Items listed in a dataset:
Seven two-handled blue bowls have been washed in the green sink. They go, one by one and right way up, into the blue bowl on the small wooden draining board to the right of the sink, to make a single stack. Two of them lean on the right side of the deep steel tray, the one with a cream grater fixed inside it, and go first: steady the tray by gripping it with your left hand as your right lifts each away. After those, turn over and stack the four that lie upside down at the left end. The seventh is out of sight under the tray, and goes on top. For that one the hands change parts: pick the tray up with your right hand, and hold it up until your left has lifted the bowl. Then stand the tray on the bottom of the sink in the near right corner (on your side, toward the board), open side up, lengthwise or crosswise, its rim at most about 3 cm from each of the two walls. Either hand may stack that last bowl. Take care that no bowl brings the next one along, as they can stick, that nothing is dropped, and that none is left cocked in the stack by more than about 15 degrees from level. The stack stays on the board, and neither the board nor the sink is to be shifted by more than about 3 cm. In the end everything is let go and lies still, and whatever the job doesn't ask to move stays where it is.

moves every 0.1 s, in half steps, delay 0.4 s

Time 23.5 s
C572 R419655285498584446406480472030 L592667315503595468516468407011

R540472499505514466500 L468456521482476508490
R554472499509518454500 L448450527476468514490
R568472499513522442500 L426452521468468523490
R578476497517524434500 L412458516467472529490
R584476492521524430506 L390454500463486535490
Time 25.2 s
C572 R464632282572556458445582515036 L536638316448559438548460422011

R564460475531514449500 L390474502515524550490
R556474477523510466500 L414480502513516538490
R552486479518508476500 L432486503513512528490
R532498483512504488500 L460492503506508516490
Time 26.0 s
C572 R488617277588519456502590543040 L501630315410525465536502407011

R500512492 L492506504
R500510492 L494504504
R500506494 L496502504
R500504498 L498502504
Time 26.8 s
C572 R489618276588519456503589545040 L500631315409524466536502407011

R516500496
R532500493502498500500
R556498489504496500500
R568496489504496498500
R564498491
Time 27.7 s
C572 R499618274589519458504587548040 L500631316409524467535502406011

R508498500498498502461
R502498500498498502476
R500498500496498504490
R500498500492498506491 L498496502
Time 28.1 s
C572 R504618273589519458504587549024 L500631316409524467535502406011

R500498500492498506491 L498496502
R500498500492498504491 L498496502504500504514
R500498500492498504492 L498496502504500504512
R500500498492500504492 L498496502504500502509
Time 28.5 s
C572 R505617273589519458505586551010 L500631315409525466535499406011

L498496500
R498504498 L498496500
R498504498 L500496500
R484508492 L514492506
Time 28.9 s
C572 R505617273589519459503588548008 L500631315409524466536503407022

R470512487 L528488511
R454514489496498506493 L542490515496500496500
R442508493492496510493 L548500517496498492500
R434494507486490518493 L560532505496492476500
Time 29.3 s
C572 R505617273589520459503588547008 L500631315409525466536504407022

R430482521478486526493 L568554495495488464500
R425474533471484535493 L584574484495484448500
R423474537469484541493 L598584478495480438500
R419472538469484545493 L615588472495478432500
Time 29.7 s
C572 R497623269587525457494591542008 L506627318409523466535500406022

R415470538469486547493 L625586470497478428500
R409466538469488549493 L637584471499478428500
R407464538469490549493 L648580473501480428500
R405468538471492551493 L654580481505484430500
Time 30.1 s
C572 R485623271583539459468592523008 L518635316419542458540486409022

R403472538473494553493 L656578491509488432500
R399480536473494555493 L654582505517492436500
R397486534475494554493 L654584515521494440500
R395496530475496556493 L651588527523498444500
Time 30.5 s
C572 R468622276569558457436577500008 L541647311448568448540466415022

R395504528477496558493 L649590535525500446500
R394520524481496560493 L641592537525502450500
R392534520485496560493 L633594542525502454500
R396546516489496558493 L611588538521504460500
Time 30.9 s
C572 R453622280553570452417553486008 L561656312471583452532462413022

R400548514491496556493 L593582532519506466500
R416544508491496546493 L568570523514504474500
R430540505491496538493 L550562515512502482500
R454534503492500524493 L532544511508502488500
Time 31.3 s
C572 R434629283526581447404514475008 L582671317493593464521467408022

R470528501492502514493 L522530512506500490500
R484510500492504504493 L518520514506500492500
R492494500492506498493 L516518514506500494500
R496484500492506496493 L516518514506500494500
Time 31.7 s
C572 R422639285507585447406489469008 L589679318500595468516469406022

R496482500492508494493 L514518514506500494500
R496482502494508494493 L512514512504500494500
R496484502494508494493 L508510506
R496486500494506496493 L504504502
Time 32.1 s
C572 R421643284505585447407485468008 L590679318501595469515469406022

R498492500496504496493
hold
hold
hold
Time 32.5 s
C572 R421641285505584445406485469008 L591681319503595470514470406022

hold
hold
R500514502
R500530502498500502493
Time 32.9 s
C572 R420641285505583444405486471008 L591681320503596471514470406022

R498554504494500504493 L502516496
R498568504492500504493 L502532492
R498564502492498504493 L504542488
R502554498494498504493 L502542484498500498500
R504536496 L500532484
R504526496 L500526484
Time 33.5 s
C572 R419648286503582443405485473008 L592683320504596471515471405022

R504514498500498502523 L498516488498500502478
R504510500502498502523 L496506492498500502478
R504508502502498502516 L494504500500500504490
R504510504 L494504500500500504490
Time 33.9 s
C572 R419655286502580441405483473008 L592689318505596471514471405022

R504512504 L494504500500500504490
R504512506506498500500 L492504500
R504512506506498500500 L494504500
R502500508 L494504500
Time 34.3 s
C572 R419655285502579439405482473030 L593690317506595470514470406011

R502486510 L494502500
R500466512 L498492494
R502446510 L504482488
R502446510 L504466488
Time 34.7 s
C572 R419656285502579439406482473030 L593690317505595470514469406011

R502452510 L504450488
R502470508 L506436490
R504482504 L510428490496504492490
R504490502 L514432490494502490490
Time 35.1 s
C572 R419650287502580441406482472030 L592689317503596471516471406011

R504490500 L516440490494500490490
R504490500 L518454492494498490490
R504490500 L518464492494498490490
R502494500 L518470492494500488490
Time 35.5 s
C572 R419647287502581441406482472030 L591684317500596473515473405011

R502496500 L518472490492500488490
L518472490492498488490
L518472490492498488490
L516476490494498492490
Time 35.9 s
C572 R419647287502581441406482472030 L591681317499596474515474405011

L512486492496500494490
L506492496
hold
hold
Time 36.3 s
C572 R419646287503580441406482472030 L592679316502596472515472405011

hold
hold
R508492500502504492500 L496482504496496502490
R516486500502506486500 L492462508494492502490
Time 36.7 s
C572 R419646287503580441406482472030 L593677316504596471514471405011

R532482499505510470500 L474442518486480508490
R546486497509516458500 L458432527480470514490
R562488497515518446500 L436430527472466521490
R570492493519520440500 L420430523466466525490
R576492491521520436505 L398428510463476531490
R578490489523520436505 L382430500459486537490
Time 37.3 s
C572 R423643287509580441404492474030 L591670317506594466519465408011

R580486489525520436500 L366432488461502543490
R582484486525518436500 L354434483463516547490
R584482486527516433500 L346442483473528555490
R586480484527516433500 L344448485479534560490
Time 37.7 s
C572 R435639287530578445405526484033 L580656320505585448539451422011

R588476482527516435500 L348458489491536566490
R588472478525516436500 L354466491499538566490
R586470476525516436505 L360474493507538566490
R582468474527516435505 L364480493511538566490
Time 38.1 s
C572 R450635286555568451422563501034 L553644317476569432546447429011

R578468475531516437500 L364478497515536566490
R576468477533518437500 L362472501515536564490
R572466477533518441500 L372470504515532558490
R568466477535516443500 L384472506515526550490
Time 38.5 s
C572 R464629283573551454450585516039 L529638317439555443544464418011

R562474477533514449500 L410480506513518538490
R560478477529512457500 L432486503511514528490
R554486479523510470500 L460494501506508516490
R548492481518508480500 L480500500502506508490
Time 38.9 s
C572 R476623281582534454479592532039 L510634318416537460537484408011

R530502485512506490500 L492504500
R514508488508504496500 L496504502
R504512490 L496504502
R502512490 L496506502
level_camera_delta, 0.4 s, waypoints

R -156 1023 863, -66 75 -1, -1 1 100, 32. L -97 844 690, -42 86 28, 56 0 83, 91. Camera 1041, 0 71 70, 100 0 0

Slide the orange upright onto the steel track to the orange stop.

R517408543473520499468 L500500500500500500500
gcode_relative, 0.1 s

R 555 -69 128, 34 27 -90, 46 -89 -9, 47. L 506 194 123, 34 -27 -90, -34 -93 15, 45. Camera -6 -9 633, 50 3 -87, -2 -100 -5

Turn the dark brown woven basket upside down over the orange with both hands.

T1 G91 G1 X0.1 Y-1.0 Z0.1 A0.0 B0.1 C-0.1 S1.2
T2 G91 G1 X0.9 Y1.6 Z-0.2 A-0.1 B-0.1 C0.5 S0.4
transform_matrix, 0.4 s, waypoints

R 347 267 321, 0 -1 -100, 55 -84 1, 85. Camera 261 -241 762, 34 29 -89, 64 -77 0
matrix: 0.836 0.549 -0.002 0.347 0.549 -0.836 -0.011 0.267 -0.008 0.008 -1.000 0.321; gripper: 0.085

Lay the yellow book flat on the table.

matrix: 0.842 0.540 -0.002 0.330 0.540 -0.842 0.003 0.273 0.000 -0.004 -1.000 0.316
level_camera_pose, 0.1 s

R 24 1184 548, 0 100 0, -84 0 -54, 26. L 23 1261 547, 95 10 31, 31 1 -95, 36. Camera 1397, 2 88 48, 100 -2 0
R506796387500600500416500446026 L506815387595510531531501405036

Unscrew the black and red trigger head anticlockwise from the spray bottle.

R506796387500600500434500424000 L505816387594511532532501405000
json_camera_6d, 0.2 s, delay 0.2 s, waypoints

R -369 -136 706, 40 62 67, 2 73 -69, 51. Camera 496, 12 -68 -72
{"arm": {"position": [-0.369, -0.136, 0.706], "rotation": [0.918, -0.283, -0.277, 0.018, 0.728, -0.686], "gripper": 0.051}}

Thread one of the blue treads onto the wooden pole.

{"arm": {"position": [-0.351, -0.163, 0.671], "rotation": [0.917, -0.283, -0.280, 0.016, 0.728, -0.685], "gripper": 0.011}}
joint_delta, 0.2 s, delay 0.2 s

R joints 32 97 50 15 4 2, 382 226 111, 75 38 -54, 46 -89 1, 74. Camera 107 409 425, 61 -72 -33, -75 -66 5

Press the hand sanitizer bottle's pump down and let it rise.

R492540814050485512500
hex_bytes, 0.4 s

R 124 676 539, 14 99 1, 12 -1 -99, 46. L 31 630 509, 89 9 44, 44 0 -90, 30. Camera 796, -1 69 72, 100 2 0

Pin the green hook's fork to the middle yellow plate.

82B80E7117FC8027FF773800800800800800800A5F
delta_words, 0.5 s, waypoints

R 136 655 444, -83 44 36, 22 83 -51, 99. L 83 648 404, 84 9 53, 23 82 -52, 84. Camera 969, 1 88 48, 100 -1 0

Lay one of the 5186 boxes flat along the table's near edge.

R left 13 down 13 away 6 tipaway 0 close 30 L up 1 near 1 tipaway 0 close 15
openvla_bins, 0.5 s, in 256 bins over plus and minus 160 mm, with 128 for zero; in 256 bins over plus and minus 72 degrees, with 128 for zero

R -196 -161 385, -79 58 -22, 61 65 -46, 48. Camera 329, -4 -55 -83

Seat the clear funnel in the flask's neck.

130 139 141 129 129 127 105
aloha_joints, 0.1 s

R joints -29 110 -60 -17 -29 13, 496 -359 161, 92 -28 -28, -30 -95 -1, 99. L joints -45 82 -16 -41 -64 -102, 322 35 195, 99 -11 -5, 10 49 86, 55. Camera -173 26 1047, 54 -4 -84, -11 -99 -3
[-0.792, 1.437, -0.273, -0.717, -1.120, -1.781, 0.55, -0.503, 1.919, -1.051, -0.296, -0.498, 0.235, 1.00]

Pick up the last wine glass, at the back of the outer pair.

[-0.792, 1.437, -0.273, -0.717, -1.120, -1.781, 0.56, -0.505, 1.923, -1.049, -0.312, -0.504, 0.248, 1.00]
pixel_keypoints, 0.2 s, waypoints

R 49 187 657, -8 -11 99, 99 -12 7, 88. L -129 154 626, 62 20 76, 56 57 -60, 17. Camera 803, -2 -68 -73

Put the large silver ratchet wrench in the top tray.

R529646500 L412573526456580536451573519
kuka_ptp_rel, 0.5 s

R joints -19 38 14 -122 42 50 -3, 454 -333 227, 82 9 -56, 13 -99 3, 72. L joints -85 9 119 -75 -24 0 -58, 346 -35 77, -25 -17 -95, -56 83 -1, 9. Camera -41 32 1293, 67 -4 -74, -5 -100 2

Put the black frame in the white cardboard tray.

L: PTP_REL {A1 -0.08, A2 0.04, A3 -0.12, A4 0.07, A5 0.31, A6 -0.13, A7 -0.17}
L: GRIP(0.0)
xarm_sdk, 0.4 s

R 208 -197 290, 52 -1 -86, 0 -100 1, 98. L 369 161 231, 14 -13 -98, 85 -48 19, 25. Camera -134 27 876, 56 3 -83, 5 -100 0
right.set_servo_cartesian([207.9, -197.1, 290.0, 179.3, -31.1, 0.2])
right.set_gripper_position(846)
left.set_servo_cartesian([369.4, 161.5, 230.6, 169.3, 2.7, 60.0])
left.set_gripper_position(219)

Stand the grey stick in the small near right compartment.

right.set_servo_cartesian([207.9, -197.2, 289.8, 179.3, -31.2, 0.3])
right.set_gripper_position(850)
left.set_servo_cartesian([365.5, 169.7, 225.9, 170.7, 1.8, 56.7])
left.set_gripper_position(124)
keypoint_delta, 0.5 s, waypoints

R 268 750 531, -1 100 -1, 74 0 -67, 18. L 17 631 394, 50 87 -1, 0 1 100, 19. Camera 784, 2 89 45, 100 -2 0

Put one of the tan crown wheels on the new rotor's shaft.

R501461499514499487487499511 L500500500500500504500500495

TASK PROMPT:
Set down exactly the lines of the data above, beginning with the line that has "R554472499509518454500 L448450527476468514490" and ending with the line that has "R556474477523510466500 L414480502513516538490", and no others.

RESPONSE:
R554472499509518454500 L448450527476468514490
R568472499513522442500 L426452521468468523490
R578476497517524434500 L412458516467472529490
R584476492521524430506 L390454500463486535490
Time 25.2 s
C572 R464632282572556458445582515036 L536638316448559438548460422011

R564460475531514449500 L390474502515524550490
R556474477523510466500 L414480502513516538490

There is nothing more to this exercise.